Minimizing the weight of an edge set satisfying parity constraints is a challenging branch of combinatorial optimization as witnessed by the binary hypergraph chapter of Alexander Schrijver's book ``Combinatorial Optimization" (Chapter 80).
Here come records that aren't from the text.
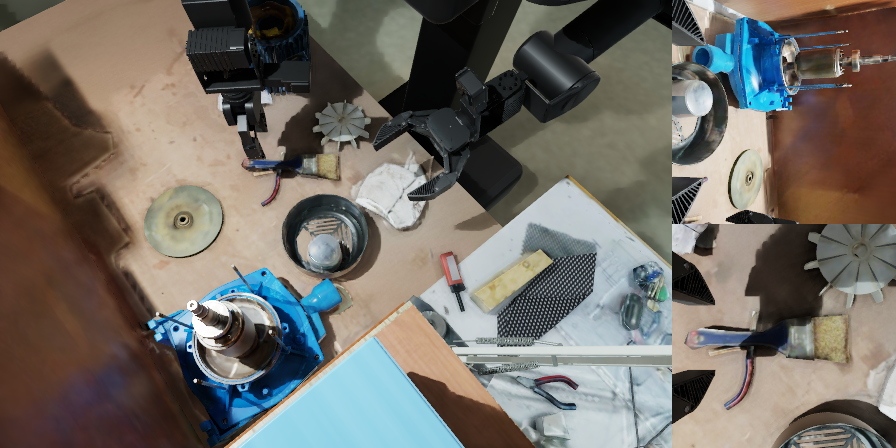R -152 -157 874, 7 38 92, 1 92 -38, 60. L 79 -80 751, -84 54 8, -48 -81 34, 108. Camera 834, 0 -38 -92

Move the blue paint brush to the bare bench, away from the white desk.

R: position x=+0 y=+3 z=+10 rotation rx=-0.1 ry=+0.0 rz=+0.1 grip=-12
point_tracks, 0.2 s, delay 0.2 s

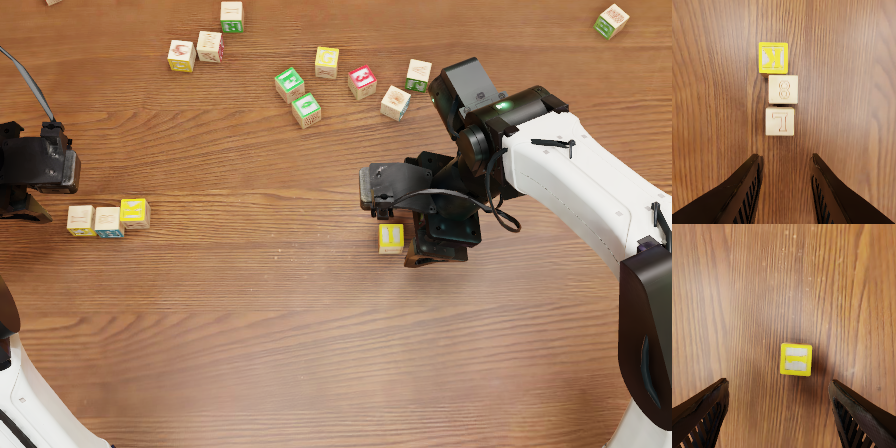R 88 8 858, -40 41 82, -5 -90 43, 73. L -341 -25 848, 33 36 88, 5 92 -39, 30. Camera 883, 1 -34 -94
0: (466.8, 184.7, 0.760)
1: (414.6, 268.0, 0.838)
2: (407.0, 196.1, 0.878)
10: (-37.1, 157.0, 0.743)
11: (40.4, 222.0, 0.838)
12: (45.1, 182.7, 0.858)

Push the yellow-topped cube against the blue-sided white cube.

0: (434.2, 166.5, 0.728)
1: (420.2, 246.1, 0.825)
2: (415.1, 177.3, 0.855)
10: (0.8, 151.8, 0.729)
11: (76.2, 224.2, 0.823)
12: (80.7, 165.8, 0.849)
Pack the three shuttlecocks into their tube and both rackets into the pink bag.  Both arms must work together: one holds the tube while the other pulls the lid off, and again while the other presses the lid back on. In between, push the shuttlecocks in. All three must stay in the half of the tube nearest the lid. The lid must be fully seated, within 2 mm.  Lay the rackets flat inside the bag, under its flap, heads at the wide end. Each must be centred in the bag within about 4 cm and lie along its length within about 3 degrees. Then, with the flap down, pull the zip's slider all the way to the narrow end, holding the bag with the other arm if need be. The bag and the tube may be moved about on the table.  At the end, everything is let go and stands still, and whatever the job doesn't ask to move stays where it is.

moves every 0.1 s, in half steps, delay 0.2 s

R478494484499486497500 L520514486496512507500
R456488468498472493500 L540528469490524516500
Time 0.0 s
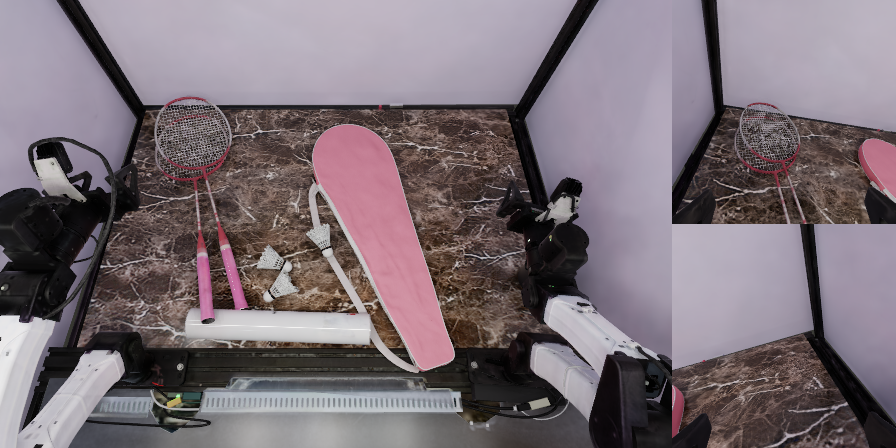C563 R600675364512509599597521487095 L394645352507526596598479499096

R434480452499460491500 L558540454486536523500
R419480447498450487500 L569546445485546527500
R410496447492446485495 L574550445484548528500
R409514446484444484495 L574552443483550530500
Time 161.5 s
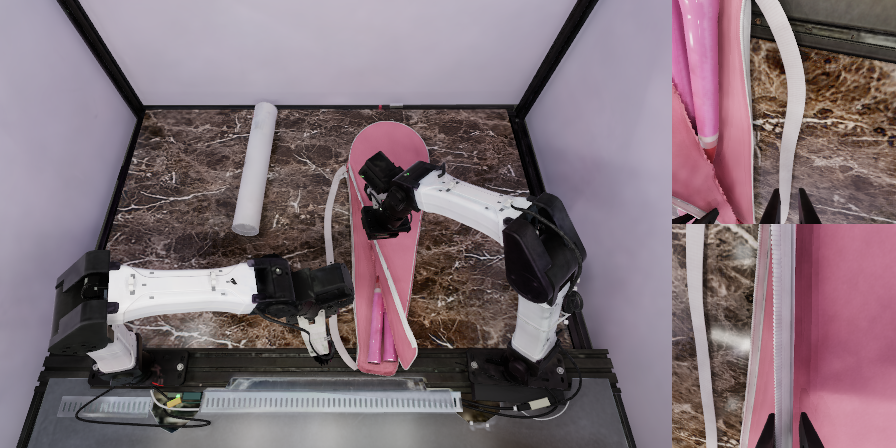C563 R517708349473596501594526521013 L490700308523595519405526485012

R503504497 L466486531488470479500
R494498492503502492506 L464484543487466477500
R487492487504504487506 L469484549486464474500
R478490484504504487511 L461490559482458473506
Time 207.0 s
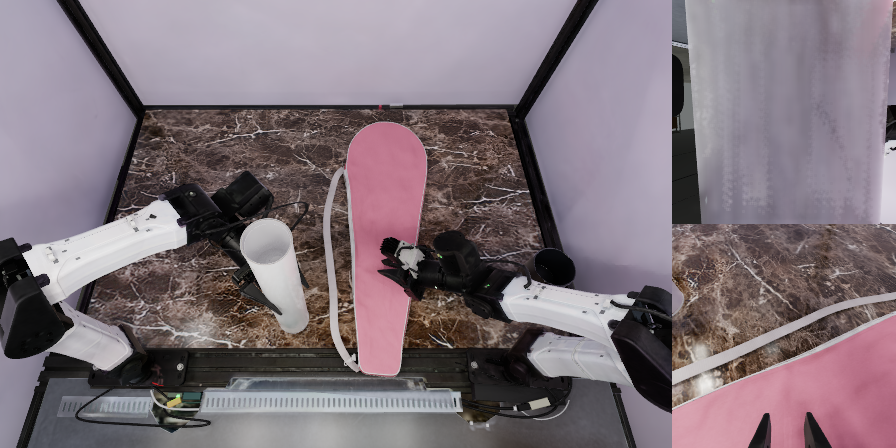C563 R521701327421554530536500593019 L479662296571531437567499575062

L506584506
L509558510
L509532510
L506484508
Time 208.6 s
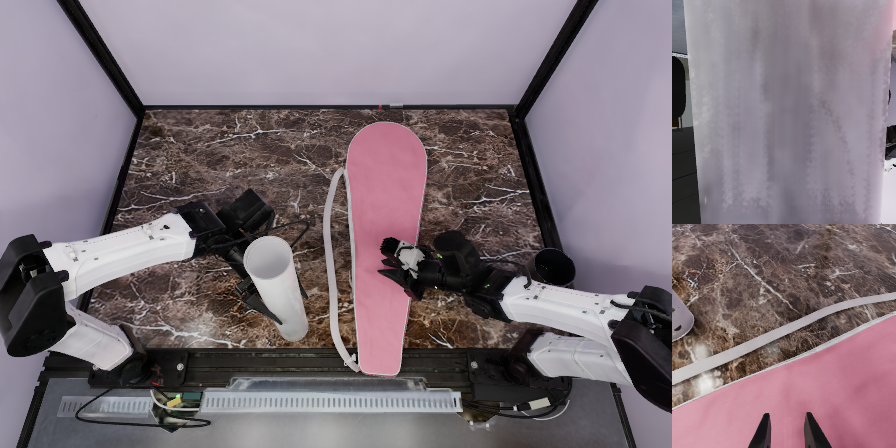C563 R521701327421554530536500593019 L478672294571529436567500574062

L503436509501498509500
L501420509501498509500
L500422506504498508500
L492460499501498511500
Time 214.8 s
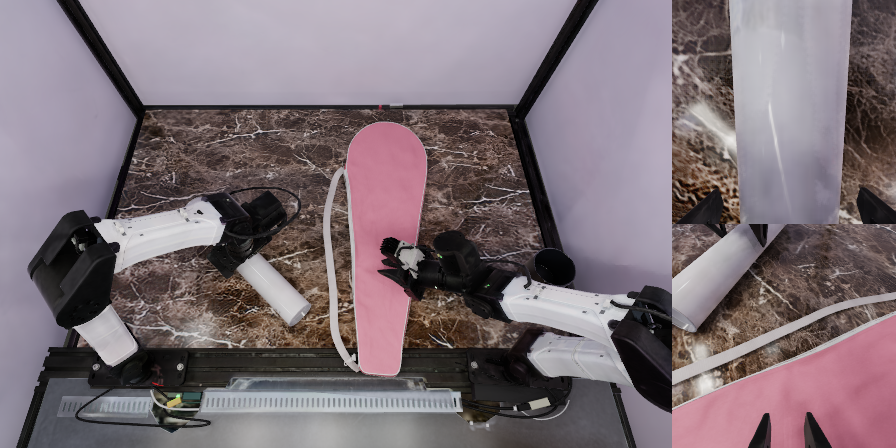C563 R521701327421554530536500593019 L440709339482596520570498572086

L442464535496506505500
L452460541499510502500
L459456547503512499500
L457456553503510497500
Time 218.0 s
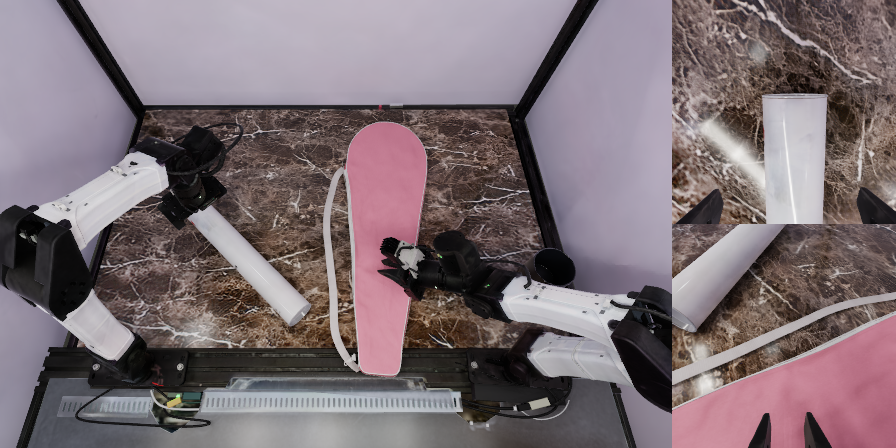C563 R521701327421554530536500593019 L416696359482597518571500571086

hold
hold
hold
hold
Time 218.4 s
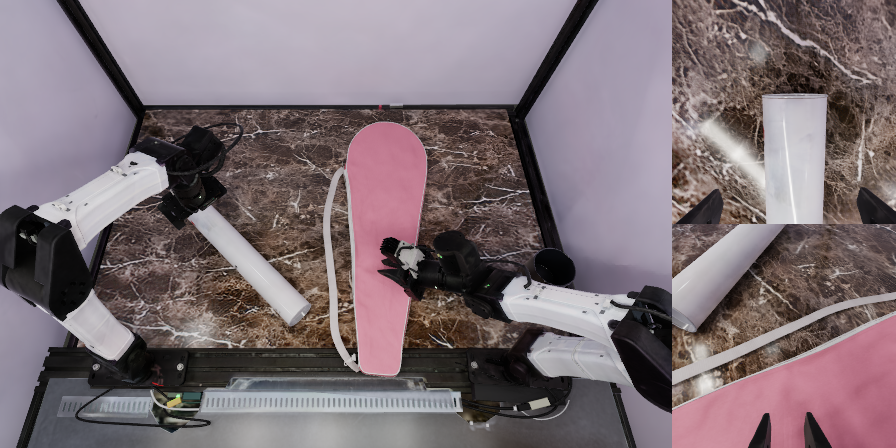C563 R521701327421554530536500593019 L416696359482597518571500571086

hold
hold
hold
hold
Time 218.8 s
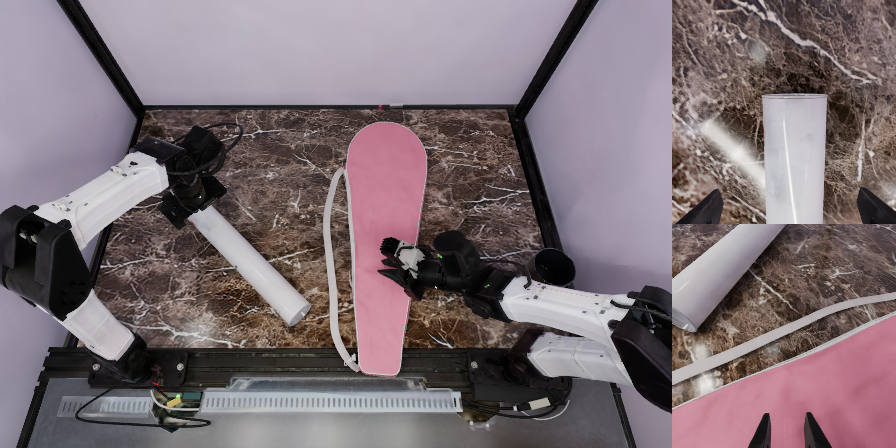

This area contains relevant graph theory problems including open cases of the Max Cut problem and some multiflow problems. We clarify the interconnections between some of these problems and establish three levels of difficulties. On the one hand, we prove that the Shortest Odd Path problem in undirected graphs without cycles of negative total weight and several related problems are NP-hard, settling a long-standing open question asked by Lov\'asz (Open Problem 27 in Schrijver's book ``Combinatorial Optimization''). On the other hand, we provide an efficient algorithm to the closely related and well-studied Minimum-weight Odd $T$-Join problem for non-negative weights: our algorithm runs in FPT time parameterized by $c$, where $c$ is the number of connected components in some efficiently computed minimum-weight $T$-join. If negative weights are also allowed, then finding a minimum-weight odd $\{s,t\}$-join is equivalent to the Minimum-weight Odd $T$-Join problem for arbitrary weights, whose complexity is still only conjectured to be polynomial-time solvable. The analogous problems for digraphs are also considered.

翻译：满足奇偶约束的边集权重最小化问题是组合优化领域中的一个具有挑战性的分支，亚历山大·施赖弗在其著作《组合优化》第80章中通过二元超图章节对此进行了阐述。该领域包含相关图论问题，包括最大割问题的未解案例及若干多流问题。我们阐明了其中一些问题的相互关联，并建立了三个难度层级。一方面，我们证明了无负总权环的无向图中的最短奇路径问题及其若干相关问题为NP难问题，这解决了Lovász提出的长期未解问题（施赖弗著作《组合优化》中的开放问题27）。另一方面，我们为非负权重情况下密切相关且被广泛研究的最小权奇$T$-连接问题提供了高效算法：该算法以FPT时间运行，参数为$c$，其中$c$是某个高效计算的最小权$T$-连接中连通分量的数量。若允许负权重，则寻找最小权奇$\{s,t\}$-连接等价于任意权重下的最小权奇$T$-连接问题，而后者是否可在多项式时间内求解仍仅为猜想。本文还考虑了有向图中的类似问题。